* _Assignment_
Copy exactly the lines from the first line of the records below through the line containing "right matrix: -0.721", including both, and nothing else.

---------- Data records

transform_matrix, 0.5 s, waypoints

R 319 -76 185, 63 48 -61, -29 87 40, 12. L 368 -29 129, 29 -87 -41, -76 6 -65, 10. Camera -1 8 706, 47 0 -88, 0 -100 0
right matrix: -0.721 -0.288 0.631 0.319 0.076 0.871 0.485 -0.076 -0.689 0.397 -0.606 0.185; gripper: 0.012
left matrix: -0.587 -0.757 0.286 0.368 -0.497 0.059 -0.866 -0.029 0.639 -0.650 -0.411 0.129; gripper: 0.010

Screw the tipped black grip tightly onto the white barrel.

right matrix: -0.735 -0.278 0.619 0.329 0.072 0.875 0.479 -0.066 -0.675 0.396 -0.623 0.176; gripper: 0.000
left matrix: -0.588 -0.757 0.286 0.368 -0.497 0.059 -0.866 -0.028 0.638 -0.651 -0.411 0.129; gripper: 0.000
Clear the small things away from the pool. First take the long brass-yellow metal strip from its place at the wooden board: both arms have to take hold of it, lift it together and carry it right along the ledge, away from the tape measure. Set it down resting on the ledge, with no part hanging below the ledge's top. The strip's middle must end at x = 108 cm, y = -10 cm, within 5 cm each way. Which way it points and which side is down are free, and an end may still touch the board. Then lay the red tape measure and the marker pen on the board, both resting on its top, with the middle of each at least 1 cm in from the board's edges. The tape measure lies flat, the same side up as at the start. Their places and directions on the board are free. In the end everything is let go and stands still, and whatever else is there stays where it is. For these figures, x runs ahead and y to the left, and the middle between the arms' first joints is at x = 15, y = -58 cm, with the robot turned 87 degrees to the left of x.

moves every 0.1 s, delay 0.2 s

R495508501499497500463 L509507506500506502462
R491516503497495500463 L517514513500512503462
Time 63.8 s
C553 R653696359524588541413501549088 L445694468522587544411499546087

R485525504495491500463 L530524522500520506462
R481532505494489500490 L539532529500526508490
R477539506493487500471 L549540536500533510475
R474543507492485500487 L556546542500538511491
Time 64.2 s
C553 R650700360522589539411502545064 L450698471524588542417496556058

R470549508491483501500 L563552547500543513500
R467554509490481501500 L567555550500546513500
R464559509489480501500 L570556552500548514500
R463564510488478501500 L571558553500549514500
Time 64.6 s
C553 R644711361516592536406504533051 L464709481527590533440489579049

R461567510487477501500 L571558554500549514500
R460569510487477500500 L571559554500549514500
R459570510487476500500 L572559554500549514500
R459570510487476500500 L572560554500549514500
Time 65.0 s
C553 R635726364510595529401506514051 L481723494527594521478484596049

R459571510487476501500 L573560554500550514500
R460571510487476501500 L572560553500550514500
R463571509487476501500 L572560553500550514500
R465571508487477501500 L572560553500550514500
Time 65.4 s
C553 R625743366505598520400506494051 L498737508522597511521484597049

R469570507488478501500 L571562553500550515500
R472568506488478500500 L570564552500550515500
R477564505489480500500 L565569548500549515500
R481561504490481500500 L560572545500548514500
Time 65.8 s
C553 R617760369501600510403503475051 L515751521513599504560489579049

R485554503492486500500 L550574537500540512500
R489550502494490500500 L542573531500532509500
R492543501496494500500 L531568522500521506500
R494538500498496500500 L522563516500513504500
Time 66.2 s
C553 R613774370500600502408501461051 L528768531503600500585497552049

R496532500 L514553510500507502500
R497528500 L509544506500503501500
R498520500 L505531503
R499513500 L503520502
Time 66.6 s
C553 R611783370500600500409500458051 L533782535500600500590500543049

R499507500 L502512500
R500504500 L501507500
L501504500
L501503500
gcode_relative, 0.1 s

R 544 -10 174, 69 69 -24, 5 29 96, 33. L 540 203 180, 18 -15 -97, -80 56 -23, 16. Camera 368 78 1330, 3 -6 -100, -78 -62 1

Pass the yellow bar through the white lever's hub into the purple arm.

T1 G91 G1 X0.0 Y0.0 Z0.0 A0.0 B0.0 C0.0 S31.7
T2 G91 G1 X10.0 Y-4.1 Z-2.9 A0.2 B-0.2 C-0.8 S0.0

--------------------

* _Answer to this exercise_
transform_matrix, 0.5 s, waypoints

R 319 -76 185, 63 48 -61, -29 87 40, 12. L 368 -29 129, 29 -87 -41, -76 6 -65, 10. Camera -1 8 706, 47 0 -88, 0 -100 0
right matrix: -0.721 -0.288 0.631 0.319 0.076 0.871 0.485 -0.076 -0.689 0.397 -0.606 0.185; gripper: 0.012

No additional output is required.